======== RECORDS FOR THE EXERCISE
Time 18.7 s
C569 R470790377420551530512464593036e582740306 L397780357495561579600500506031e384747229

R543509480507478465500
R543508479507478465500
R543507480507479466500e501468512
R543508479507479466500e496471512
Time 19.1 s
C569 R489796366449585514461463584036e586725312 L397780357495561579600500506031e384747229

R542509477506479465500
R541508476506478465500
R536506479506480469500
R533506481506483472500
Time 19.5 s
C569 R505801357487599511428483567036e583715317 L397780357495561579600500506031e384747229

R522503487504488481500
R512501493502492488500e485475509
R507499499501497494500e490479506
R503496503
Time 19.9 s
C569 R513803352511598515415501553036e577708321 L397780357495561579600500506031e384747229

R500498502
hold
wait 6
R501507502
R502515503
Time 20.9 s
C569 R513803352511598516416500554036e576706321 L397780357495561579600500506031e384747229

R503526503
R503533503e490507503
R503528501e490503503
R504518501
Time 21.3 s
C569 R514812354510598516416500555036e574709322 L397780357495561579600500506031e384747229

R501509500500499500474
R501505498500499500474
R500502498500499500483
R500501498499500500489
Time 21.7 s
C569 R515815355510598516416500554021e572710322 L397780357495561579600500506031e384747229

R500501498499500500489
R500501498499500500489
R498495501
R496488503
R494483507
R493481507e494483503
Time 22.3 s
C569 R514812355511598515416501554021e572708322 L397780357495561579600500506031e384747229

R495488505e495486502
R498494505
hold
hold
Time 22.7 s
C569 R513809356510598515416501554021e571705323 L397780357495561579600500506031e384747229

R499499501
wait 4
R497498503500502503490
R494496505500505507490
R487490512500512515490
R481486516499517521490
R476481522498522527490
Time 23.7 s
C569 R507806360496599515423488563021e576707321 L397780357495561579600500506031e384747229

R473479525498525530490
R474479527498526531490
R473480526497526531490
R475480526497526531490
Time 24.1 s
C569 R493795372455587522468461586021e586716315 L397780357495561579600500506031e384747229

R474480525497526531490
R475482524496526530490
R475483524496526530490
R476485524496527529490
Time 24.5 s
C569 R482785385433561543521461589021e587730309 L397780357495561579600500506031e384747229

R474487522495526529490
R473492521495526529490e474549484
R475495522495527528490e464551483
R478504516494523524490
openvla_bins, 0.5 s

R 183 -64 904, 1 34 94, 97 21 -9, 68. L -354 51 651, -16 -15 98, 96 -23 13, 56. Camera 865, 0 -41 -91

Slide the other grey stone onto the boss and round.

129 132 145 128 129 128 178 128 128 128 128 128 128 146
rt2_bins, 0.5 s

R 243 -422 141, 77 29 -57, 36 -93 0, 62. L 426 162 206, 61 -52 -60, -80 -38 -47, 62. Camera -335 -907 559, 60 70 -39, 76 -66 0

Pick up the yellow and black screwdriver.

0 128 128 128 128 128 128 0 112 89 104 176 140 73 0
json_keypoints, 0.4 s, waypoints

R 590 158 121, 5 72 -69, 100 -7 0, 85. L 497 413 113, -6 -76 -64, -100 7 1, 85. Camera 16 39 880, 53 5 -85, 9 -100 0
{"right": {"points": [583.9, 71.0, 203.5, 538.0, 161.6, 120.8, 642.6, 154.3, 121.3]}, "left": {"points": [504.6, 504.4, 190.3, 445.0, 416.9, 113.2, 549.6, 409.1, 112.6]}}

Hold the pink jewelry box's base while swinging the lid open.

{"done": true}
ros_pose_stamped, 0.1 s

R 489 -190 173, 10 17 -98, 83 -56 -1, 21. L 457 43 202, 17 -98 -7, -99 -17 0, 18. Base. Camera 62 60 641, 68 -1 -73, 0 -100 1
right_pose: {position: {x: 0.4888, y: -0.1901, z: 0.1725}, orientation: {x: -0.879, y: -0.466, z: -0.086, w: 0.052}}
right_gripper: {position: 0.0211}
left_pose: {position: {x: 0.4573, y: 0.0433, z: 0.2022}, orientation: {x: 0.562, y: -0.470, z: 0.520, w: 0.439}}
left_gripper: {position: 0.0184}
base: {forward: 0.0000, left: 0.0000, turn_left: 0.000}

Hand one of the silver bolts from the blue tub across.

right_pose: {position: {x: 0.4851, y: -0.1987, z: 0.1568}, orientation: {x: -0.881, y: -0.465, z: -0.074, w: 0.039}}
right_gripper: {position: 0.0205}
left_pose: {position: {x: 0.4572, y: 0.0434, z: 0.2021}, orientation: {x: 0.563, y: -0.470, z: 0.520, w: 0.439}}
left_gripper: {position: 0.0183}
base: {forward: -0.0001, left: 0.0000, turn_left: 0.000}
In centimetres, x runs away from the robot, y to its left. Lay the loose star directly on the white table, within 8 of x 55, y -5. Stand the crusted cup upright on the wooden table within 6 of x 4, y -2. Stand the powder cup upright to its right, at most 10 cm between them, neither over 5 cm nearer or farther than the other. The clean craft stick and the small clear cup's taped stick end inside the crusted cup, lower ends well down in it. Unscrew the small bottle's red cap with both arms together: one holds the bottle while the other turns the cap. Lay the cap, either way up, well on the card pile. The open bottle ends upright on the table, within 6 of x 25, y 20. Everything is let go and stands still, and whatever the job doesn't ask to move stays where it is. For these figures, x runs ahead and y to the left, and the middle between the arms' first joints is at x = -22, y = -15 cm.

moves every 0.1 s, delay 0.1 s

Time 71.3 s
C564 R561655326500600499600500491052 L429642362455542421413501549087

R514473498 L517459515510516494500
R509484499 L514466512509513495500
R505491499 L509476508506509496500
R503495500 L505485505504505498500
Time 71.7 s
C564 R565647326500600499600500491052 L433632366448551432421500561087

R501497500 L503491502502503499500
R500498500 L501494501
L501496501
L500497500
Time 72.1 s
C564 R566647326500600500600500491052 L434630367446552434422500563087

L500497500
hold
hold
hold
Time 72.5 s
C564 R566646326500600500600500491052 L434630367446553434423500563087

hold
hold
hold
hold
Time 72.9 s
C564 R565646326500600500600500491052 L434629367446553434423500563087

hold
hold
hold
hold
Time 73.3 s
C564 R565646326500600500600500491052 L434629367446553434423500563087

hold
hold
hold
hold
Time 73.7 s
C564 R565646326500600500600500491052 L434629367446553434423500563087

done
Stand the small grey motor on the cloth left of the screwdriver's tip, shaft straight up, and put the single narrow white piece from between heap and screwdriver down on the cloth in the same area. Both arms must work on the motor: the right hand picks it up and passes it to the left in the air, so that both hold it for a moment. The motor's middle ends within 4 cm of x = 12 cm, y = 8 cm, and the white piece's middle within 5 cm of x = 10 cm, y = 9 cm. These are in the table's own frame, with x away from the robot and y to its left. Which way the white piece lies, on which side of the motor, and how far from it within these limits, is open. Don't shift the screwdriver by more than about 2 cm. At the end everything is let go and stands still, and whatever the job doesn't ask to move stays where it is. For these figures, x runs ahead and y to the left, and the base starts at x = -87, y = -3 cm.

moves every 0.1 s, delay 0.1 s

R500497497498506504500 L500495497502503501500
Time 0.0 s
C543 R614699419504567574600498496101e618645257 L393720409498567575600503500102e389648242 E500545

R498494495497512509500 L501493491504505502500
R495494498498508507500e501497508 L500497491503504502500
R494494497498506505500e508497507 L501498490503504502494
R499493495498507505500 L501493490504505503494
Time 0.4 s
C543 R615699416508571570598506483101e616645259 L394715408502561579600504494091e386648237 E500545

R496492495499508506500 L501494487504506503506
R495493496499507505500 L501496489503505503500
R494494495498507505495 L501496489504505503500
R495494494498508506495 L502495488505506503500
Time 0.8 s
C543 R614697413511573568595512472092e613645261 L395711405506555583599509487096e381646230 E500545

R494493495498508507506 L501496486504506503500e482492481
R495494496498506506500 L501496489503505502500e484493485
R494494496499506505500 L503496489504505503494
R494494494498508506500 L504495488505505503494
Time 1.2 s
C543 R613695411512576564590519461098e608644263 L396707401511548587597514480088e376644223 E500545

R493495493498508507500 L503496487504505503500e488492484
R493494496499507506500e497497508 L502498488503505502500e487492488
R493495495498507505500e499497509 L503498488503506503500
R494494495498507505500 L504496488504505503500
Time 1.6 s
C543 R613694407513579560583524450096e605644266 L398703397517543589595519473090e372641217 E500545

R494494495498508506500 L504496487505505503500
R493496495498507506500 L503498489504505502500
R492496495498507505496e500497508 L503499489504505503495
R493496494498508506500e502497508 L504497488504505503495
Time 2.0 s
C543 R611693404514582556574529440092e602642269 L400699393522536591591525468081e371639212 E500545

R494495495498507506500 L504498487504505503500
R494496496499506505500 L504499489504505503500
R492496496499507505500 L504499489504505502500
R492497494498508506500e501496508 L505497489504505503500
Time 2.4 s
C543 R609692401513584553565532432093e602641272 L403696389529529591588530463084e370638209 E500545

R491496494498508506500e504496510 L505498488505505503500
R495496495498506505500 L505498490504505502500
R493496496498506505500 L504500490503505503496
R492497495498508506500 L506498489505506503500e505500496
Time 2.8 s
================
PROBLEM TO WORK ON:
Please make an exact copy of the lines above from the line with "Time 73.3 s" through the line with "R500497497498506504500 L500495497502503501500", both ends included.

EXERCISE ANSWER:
Time 73.3 s
C564 R565646326500600500600500491052 L434629367446553434423500563087

hold
hold
hold
hold
Time 73.7 s
C564 R565646326500600500600500491052 L434629367446553434423500563087

done
Stand the small grey motor on the cloth left of the screwdriver's tip, shaft straight up, and put the single narrow white piece from between heap and screwdriver down on the cloth in the same area. Both arms must work on the motor: the right hand picks it up and passes it to the left in the air, so that both hold it for a moment. The motor's middle ends within 4 cm of x = 12 cm, y = 8 cm, and the white piece's middle within 5 cm of x = 10 cm, y = 9 cm. These are in the table's own frame, with x away from the robot and y to its left. Which way the white piece lies, on which side of the motor, and how far from it within these limits, is open. Don't shift the screwdriver by more than about 2 cm. At the end everything is let go and stands still, and whatever the job doesn't ask to move stays where it is. For these figures, x runs ahead and y to the left, and the base starts at x = -87, y = -3 cm.

moves every 0.1 s, delay 0.1 s

R500497497498506504500 L500495497502503501500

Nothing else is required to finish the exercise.